Вот и режемся в карты. Но вот, дорогой, беда –
Ты в игре, как и в жизни, проигрывать не привык,
И ловчу, чтобы в дурочках мне прибывать всегда.
Ты, проигрывая, глядишь, как раненый тигр.
И война для мужчин, знать, одна из азартных игр
Но ты к глупостям не прислушивайся моим.
Дама бубен – с цветком, с сердечком – дама червей,
Я трефовая и – твой лучший в судьбе трофей,
Хоть досталась легко, ты и в этом – козырный туз.

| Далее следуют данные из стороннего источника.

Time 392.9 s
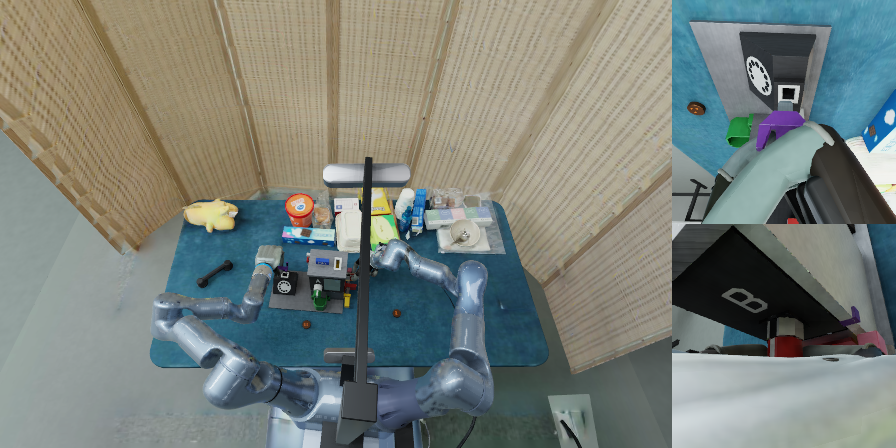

Вечерком мы играем, но утро-то – мудреней, –
По утрам мы сдаёмся на милость печальных муз.
НАША ВСТРЕЧА
Дятел долбит по коре, – легко ль червяка добыть?
Я поднялась на заре и медлю тебя будить.
Своё ты отвоевал – у каждого свой мороз, –
Ты ладожский лед целовал и по волжскому полз.
А в морге был мой мороз, – пошла сирота в санчасть
Тянуть погребальный воз, чтоб с голоду не пропасть.
Есть сокровенный смысл в стыковке судьбы с судьбой, –
Чтоб разморозить жизнь, встретились мы с тобой.
НАД ПРУДОМ
Милый мой, пусть хозяйки думают о зиме,
Ну а мне ни к чему, когда – вот здесь и сейчас
Все травинки, листочки и ряска, жизнью сочась, –
На зелёные буквы похожи в синем письме.
Может быть, из Одессы тебе, а мне из Баку
Да, империя откуковала, и там, где мы
Родились, совершенно другие страны уже, –
Это мне не строкой, а осокою – по душе,
Это мне не оскомина от незрелой хурмы.
Там уже не цветёт на каштанах русская речь,
Некрасиво грустить, что распался имперский мир,
Но и чувством распада немыслимо пренебречь.
Так что кстати пришлись о запасе к зиме слова, –
И тоску мою твой усекает душевный нерв,
Не коснётся меня – пока с тобой и жива.
Гул волны черноморской – в раковинах ушей
У тебя, а в моих – каспийской волны прибой,
Но печальную оду заканчиваю мольбой:
Хорошей, земля, из последних сил хорошей!